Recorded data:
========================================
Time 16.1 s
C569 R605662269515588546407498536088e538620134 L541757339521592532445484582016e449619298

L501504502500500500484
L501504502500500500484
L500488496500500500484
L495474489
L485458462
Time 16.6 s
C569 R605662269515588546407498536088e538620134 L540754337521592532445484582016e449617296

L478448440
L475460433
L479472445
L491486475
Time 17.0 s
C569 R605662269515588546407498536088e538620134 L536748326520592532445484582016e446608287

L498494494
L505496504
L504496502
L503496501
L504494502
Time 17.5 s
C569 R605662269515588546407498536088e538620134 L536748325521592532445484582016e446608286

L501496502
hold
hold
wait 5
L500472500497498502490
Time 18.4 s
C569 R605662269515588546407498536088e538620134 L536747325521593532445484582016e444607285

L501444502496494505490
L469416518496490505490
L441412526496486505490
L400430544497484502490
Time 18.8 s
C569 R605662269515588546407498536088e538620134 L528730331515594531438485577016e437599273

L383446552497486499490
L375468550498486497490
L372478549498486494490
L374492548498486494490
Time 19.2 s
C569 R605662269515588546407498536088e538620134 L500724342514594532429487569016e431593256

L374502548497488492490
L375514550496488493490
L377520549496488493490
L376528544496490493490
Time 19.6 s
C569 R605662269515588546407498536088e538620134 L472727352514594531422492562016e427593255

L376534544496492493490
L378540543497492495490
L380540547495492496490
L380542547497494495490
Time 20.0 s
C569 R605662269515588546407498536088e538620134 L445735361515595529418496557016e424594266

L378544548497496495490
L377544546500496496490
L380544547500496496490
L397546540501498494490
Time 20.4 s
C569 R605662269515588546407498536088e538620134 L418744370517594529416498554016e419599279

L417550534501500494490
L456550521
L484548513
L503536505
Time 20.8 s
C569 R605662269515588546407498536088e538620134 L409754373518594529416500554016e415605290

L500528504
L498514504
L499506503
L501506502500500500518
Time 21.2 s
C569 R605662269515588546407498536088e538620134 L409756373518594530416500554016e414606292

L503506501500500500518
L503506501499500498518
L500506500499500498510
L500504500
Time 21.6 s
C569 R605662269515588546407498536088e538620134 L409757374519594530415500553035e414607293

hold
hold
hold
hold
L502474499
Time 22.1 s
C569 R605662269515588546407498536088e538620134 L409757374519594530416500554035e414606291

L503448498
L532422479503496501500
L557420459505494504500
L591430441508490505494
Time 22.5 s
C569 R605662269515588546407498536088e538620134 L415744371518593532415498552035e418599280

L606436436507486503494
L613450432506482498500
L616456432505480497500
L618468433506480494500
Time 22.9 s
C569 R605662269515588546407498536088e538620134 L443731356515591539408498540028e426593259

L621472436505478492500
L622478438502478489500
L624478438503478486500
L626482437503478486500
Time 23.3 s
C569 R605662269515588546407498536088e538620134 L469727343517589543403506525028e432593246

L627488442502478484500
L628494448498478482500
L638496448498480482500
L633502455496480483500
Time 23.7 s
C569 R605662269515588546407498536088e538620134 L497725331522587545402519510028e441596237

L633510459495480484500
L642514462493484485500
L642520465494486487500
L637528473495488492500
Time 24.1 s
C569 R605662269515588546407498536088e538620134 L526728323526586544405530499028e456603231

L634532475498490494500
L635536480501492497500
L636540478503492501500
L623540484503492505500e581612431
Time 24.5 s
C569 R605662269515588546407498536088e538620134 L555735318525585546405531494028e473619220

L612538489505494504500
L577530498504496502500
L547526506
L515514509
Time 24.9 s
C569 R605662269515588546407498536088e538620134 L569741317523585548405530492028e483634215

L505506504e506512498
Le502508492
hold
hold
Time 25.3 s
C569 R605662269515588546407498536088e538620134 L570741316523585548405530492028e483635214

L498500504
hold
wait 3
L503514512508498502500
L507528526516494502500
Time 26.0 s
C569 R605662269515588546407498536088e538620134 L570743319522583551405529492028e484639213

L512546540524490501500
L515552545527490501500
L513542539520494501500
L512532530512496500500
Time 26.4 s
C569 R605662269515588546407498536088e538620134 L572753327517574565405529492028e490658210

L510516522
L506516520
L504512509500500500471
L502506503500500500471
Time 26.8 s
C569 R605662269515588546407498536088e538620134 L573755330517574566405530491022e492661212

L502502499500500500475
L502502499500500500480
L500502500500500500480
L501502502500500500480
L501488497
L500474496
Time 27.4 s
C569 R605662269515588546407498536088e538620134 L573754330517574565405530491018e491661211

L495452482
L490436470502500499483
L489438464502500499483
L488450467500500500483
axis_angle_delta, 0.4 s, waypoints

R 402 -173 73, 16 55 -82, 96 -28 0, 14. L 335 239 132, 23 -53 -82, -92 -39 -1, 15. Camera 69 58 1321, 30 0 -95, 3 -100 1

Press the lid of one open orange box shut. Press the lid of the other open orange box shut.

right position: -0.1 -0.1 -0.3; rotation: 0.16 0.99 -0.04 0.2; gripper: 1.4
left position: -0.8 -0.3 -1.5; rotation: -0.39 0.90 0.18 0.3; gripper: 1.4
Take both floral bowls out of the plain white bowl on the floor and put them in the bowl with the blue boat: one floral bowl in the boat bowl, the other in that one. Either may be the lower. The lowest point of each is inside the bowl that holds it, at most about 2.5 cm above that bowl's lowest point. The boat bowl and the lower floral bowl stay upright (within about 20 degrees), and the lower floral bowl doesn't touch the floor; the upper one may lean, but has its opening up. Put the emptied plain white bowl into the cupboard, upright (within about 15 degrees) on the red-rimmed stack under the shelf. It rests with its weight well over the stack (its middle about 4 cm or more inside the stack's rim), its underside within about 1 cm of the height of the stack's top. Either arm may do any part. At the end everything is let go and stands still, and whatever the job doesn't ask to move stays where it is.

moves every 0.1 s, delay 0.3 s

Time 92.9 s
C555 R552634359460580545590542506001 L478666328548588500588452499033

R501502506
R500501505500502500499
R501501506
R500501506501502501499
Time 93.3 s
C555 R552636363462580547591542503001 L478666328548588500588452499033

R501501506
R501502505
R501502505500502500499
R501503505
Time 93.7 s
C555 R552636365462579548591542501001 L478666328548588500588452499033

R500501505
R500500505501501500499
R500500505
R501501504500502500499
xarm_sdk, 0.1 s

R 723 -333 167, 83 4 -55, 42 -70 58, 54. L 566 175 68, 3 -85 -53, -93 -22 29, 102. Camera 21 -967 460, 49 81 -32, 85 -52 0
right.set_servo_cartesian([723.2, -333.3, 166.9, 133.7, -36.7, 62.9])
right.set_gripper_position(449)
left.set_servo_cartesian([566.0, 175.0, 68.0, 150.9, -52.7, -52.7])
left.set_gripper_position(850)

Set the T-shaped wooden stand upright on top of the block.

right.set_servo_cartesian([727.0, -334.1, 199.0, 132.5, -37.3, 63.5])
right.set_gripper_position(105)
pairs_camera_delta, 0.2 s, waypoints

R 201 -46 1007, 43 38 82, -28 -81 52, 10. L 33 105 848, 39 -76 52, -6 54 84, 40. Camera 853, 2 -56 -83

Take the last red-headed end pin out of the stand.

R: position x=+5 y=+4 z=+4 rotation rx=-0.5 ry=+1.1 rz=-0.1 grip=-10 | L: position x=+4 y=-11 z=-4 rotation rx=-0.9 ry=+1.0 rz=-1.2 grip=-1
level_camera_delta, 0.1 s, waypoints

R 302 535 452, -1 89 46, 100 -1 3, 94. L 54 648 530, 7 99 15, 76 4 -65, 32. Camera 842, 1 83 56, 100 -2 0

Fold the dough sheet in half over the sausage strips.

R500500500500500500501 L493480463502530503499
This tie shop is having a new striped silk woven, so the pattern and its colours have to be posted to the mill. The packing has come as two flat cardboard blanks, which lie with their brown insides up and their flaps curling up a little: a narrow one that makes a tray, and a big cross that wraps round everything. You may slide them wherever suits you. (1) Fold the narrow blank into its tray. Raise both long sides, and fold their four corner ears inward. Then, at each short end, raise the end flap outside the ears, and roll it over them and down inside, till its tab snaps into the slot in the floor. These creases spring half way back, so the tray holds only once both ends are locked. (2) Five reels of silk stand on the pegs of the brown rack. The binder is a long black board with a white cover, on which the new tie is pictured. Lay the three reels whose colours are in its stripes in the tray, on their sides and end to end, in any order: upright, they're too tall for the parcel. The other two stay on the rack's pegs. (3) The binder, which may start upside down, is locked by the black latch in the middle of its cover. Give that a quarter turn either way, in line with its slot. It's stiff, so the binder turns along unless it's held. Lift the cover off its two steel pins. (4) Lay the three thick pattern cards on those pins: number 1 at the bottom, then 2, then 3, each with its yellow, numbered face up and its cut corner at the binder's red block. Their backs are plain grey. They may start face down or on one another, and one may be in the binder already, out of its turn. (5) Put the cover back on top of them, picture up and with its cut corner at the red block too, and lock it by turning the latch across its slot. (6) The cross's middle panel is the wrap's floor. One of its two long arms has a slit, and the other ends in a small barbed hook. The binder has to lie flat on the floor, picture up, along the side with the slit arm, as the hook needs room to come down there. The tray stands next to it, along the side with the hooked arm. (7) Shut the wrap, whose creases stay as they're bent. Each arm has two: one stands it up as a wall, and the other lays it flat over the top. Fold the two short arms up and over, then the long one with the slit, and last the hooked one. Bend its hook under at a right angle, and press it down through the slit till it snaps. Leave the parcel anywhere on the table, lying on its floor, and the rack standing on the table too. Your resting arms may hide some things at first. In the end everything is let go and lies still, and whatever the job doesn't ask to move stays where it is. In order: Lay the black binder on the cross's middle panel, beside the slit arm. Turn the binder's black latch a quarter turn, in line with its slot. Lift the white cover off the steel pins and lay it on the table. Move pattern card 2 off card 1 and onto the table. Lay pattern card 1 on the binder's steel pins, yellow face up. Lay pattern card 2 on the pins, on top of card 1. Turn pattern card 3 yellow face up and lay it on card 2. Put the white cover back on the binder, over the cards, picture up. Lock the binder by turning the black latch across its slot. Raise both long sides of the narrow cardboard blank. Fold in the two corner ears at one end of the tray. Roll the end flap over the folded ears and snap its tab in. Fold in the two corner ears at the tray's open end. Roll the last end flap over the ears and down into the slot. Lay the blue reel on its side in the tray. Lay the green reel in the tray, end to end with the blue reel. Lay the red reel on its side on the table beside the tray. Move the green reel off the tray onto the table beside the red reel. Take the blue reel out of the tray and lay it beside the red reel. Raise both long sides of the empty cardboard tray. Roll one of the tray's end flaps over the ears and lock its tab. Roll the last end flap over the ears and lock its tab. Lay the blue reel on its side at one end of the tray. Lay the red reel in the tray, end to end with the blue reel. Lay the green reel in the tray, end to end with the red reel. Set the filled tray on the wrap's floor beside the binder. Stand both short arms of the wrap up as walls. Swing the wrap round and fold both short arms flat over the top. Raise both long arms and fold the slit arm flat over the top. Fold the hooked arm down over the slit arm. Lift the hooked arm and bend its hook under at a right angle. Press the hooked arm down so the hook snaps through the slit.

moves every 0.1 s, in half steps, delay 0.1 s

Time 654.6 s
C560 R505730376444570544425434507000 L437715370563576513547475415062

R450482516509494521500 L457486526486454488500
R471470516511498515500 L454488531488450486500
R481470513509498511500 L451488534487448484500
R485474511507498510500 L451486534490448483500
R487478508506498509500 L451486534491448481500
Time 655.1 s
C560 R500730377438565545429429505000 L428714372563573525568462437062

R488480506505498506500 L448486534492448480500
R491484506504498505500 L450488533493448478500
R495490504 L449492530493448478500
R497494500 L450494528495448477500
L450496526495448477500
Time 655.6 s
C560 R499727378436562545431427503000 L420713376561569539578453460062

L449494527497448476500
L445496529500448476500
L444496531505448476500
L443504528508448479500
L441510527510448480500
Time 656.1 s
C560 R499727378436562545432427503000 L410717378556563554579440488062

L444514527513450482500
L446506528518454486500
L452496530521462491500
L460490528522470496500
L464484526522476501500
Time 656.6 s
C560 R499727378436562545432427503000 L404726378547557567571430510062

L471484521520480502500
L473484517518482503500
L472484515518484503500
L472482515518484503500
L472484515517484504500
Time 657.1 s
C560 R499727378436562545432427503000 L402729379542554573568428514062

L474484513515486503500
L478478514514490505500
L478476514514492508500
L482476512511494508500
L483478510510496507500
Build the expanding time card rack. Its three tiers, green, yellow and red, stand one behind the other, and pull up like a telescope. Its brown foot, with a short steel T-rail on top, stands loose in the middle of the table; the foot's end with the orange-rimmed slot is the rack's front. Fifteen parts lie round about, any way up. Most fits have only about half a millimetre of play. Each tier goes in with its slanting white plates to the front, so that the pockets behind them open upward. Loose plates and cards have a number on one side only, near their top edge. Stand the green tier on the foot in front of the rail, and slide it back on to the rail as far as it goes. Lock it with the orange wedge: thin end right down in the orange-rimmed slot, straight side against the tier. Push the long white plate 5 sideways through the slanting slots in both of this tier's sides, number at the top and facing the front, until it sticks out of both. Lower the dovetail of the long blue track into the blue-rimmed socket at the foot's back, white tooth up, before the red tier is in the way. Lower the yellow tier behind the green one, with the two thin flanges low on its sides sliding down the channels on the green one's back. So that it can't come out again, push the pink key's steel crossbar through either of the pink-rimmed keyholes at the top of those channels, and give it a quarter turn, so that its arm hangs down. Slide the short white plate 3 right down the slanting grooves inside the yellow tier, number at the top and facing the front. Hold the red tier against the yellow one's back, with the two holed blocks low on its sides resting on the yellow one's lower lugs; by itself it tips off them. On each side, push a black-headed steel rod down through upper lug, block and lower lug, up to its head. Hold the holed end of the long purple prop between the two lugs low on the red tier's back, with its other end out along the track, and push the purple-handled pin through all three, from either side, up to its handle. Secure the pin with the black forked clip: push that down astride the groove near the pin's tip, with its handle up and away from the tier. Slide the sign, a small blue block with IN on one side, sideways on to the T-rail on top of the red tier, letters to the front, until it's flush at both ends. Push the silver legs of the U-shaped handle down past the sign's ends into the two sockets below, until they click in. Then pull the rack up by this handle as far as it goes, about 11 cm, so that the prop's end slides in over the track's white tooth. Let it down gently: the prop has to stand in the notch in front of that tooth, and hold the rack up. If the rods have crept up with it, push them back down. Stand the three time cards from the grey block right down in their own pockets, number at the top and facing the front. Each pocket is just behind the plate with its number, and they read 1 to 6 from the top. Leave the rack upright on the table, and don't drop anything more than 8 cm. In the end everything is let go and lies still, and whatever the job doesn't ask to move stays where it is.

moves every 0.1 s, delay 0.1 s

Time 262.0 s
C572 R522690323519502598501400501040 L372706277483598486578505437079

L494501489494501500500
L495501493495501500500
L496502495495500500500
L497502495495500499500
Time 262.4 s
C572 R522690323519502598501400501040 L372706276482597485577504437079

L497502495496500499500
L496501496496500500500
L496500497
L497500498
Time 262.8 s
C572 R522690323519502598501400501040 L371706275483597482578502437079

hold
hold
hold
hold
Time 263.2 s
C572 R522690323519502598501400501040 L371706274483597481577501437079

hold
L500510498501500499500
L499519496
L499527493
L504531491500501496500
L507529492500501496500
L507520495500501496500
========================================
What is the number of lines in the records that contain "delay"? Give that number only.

3